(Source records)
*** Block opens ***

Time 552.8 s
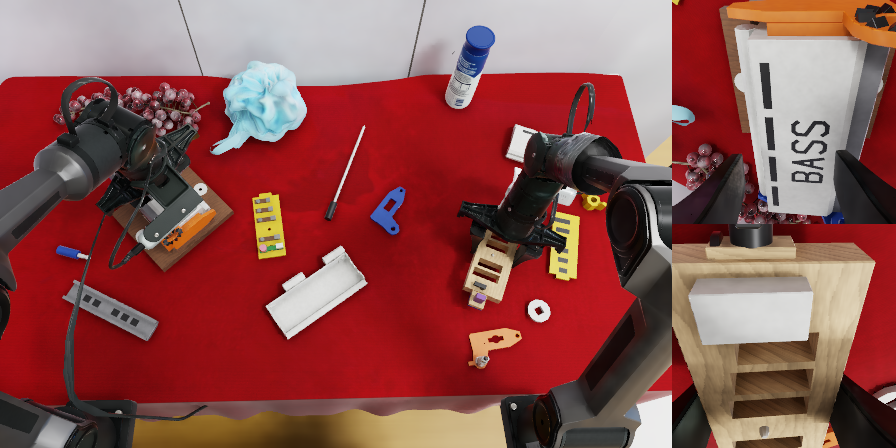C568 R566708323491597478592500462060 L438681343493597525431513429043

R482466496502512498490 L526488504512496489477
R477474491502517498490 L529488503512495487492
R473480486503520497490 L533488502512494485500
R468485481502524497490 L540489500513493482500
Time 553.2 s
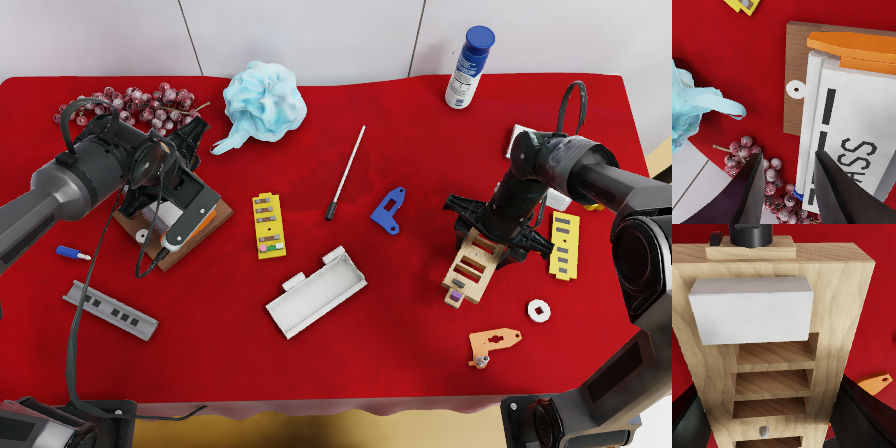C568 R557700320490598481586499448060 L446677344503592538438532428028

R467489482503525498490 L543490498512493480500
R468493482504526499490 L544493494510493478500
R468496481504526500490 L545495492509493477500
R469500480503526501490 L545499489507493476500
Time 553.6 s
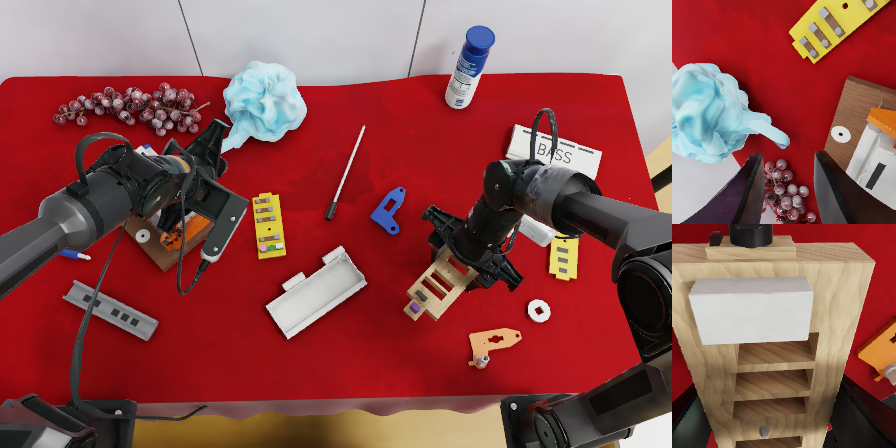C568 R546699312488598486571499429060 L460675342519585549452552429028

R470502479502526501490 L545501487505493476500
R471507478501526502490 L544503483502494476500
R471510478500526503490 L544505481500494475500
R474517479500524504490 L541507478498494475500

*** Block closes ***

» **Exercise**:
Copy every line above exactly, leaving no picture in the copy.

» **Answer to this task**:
Time 552.8 s
C568 R566708323491597478592500462060 L438681343493597525431513429043

R482466496502512498490 L526488504512496489477
R477474491502517498490 L529488503512495487492
R473480486503520497490 L533488502512494485500
R468485481502524497490 L540489500513493482500
Time 553.2 s
C568 R557700320490598481586499448060 L446677344503592538438532428028

R467489482503525498490 L543490498512493480500
R468493482504526499490 L544493494510493478500
R468496481504526500490 L545495492509493477500
R469500480503526501490 L545499489507493476500
Time 553.6 s
C568 R546699312488598486571499429060 L460675342519585549452552429028

R470502479502526501490 L545501487505493476500
R471507478501526502490 L544503483502494476500
R471510478500526503490 L544505481500494475500
R474517479500524504490 L541507478498494475500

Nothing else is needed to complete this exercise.